Le projet Community Space, de la police de Toronto, avait été lancé après une vague de fusillades cet été.

Deux policiers de Toronto enquêtent sur une fusillade survenue en septembre dans un logement communautaire de Toronto.

Toronto a connu 457 fusillades en 2019, selon les plus récentes données de la police (Archives).

Photo :  CBC / Jeremy Cohn

Radio-Canada

Le Service de police de Toronto a déposé 1145 accusations et saisi près de 250 armes à feu dans le cadre d'un projet temporaire de lutte contre la violence armée et les gangs de rue, lancé cet été dans certains quartiers à risque de la métropole.

Le projet Community Space a été amorcé en août en réponse à une vague de fusillades dans la Ville Reine. L’initiative, qui devait durer 11 semaines au départ, a été prolongée à la fin du mois d'octobre par le chef de la police de Toronto Mark Saunders.

Après 15 semaines d’activité, le commissaire de police Steve Watts, du Bureau de lutte contre le crime organisé, a présenté les résultats du projet lors d’une conférence de presse au quartier général de la police. Selon lui, le projet est une réussite, bien que le nombre de fusillades a atteint un triste record cette année.

Steve Watts a rapporté que le programme avait contribué à 463 arrestations.

Un homme au crane rasé et en costume parle devant un pupitre de la police de Toronto.

Le commissaire de police Steve Watts, du Bureau de lutte contre le crime organisé admet que la lutte contre les gangs de rue doit se faire en collaboration avec les organismes communautaires.

Photo : Radio-Canada

Le projet avait reçu un financement de 4,5 millions de dollars provenant des trois ordres de gouvernement, qui a été entièrement dépensé. L’objectif était d’améliorer le sentiment de sécurité dans les quartiers qui sont particulièrement touchés par la violence armée.

Concrètement, la police a déployé plus de policiers sur le terrain, sous la direction du Groupe de travail intégré sur les armes à feu et les gangs, avec pour mission de recueillir des renseignements et d'assurer une meilleure présence.

Les agents devaient aussi surveiller en particulier les accusés libérés sous caution et les récidivistes potentiels.

Lors de sa dernière mise à jour le 31 octobre, la police avait déjà annoncé avoir procédé à 391 arrestations et déposé 908 accusations, dont 26 % pour des infractions reliées aux armes à feu.

Une meilleure coordination

Le commissaire a toutefois reconnu que davantage doit être fait pour lutter contre la violence armée associée aux gangs de rue.

Nos enfants ne sont pas nés gangsters. Ce n'est pas un impératif biologique. Je pense que c'est un conditionnement environnemental lourd, a-t-il déclaré.

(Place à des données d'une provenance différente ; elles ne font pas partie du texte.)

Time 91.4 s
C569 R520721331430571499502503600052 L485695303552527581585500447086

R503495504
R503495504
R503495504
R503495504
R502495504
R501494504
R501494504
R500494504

L'éducation, la prévention, l'intervention, la répression — tout cela doit fonctionner main dans la main. Il n'y a pas de solution simple à cela, a ajouté Steve Watts.

Appel à l'action

De son côté, le fondateur du mouvement Zero Gun Violence estime que le succès ne doit pas se mesurer au nombre d'accusations.

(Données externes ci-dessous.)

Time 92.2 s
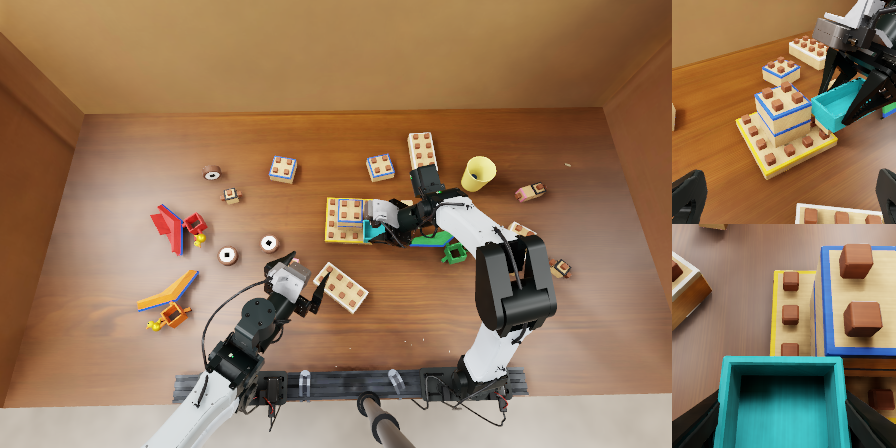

Si ça, c'est un succès, je ne veux pas voir à quoi ressemble un échec. Oui, le nombre d'homicides est en baisse, mais le nombre de fusillades a augmenté, le niveau de peur dans la ville a augmenté, le niveau de souffrance a augmenté, donc clairement, ce n'est pas la solution en soi.

Louis March, fondateur du mouvement Zero Gun Violence
Un homme portant des lunettes et une casquette parle dans la rue dans le cadre d'une entrevue.

Louis March est le fondateur du mouvement Zero Gun Violence.

Photo : Radio-Canada

Il déplore que la stratégie de lutte contre les gangs de rue et la violence armée repose essentiellement sur les forces de l'ordre, alors que selon lui, elle devrait davantage miser sur le travail communautaire. Nous ne parlons pas d'investir dans les communautés ou nous en parlons, mais nous ne faisons rien du tout.

La police peut parler de l'engagement communautaire, des relations avec la communauté, mais nous ne voyons aucune action significative, et il faudra une stratégie policière différente de celle de déployer plus de policiers sur le terrain et plus de surveillance.

La police rattrapée par la réalité

Le bilan de la police survient après une nuit occupée pour les agents de la police de Toronto, qui ont reçu plusieurs signalements de coups de feu à différents endroits de la métropole.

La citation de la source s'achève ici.